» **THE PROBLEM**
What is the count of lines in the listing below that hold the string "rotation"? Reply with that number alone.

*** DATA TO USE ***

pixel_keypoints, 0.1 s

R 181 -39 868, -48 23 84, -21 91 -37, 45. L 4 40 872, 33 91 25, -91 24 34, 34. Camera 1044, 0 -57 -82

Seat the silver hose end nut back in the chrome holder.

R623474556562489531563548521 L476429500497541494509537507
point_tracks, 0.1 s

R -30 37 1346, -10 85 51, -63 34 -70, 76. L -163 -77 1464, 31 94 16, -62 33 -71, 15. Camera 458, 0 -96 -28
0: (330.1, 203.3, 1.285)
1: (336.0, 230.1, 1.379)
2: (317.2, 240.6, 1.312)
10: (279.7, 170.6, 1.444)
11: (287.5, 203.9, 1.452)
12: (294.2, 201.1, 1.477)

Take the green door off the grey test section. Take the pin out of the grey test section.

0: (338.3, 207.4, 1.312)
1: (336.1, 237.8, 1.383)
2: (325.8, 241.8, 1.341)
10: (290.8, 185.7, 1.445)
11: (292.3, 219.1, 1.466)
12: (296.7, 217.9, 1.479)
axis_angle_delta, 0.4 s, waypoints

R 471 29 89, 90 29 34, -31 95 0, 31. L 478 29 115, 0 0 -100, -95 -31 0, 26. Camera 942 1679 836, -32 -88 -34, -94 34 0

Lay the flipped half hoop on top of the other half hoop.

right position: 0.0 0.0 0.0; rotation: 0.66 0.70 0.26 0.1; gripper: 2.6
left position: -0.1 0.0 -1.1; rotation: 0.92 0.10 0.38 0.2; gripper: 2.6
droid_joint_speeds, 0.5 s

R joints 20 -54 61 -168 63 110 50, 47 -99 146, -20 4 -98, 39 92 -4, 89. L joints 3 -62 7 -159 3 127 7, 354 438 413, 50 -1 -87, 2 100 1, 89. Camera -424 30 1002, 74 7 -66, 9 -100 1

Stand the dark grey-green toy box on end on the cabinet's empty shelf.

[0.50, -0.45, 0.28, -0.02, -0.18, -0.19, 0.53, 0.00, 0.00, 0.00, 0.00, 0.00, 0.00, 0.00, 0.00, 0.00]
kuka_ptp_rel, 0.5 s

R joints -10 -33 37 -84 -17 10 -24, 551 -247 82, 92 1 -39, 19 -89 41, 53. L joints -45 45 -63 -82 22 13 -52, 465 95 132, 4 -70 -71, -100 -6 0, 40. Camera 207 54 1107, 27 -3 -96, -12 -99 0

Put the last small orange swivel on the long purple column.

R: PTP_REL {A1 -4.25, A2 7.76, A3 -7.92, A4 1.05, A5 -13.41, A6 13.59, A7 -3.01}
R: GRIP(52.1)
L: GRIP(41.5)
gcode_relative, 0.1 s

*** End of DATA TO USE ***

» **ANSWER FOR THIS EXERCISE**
2